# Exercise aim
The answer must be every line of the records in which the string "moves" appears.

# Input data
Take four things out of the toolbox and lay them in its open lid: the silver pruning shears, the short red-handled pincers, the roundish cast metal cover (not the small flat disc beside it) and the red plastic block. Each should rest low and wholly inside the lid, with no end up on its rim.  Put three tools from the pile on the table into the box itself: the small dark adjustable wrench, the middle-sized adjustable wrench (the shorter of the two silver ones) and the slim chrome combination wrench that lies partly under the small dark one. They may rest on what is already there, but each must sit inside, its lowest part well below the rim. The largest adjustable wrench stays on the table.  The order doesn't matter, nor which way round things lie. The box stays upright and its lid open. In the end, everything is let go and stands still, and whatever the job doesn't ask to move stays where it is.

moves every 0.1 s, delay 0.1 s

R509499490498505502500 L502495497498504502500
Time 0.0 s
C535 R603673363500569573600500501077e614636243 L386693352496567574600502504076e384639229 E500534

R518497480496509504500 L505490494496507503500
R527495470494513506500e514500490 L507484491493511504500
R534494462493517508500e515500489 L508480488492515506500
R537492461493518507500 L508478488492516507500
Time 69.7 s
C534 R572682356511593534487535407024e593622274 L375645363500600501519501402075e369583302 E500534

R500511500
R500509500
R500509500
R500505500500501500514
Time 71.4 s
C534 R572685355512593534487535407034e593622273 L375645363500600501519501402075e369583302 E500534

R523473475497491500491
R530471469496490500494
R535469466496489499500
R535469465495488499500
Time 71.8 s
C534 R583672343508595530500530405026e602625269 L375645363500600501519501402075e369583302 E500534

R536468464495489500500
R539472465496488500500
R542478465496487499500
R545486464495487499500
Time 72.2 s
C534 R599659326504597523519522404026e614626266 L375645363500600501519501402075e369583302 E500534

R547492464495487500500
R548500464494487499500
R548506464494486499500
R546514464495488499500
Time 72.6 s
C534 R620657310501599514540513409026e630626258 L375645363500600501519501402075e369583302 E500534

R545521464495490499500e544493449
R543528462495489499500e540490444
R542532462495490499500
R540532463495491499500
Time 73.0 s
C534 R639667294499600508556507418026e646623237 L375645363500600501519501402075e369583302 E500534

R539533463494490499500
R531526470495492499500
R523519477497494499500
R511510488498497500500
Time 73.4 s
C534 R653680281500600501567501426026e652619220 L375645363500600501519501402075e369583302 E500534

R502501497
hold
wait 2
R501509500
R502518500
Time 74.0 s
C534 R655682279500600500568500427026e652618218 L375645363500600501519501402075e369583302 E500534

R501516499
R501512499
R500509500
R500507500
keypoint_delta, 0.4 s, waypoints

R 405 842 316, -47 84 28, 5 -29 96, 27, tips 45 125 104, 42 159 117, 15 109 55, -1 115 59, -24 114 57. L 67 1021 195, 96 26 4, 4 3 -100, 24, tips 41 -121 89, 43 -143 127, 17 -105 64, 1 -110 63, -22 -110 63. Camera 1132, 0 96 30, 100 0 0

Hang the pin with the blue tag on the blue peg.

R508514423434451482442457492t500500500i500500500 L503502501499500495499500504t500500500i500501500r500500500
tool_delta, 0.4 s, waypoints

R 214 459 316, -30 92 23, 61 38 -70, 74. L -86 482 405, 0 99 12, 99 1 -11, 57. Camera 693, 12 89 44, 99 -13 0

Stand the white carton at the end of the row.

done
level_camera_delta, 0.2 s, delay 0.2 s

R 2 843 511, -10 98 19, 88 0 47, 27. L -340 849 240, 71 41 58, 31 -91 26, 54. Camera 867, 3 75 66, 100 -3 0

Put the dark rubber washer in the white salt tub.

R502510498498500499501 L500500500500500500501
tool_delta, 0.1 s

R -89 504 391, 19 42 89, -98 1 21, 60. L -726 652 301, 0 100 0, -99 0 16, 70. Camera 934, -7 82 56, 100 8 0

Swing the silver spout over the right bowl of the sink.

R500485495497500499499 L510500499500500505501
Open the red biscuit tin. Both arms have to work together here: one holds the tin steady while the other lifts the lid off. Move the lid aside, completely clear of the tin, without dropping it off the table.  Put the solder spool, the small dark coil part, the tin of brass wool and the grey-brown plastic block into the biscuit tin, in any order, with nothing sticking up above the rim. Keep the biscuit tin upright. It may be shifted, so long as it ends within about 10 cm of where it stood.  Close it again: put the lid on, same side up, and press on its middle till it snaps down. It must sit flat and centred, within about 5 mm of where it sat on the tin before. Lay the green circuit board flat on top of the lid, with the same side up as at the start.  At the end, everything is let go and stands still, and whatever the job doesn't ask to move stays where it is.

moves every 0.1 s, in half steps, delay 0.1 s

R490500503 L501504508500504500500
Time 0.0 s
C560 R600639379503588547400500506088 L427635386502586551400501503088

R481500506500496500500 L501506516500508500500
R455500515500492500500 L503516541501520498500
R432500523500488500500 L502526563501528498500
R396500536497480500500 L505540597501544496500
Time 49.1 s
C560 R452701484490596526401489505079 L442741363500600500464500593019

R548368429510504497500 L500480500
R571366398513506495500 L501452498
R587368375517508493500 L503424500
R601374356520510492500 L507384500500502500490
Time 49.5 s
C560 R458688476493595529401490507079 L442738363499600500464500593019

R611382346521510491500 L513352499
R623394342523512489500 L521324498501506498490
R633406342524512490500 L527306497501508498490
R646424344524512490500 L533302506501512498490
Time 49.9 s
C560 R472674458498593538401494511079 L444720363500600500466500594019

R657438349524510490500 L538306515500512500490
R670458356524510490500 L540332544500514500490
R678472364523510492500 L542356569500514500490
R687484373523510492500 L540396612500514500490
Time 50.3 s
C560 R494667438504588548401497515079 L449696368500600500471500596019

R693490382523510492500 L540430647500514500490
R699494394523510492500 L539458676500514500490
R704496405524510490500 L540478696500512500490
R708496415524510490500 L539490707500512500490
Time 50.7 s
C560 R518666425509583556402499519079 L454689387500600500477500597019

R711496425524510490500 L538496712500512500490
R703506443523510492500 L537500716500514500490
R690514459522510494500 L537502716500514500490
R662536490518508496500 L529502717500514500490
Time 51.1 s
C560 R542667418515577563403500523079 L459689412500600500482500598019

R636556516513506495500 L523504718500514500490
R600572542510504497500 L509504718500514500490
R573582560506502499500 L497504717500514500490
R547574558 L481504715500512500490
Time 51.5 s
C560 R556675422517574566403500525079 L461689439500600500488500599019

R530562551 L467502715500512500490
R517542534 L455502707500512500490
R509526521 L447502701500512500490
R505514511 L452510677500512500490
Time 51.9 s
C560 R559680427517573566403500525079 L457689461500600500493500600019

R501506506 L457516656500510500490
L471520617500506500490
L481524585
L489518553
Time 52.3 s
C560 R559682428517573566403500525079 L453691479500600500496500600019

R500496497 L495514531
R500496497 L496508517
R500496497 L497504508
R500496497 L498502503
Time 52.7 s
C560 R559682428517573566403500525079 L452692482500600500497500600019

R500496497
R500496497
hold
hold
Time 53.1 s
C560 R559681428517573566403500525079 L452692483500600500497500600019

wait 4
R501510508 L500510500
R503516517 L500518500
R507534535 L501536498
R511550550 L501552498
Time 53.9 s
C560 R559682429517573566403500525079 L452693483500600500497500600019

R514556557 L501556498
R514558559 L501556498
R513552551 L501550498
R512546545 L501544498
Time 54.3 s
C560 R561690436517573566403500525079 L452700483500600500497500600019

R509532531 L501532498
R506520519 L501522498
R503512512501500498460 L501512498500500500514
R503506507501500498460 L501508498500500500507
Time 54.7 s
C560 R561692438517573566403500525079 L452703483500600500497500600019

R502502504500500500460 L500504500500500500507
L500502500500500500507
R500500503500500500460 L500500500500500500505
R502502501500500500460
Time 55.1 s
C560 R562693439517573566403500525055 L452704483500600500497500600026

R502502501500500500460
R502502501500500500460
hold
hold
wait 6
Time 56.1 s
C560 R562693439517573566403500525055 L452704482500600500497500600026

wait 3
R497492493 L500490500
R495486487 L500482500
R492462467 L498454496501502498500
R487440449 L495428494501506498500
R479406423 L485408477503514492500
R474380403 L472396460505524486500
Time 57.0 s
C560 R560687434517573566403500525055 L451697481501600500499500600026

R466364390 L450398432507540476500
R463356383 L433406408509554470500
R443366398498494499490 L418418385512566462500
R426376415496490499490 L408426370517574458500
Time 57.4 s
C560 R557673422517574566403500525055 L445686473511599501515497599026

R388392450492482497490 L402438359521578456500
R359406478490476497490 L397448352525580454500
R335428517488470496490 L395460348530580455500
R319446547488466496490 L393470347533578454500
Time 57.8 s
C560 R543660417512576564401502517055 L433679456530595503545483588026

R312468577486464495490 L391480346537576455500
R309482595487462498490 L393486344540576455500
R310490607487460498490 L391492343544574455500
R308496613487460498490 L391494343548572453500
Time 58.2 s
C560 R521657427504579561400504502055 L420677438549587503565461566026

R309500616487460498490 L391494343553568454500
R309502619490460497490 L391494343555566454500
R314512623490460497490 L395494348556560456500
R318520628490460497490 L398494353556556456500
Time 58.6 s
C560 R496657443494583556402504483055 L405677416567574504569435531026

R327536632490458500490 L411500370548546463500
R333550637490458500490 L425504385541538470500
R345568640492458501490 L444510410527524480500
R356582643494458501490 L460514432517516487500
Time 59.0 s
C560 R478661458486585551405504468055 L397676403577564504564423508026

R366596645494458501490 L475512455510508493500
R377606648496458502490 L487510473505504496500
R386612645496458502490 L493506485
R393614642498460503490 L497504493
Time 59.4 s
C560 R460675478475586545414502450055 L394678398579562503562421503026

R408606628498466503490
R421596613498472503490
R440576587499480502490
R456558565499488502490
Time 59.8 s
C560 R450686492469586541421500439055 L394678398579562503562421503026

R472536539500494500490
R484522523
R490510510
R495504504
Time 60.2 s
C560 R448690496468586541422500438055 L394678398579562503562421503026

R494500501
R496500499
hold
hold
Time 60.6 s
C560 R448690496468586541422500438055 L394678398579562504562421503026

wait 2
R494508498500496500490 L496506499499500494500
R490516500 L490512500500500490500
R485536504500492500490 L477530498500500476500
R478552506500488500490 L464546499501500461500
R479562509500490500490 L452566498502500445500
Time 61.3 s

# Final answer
moves every 0.1 s, delay 0.1 s
moves every 0.1 s, in half steps, delay 0.1 s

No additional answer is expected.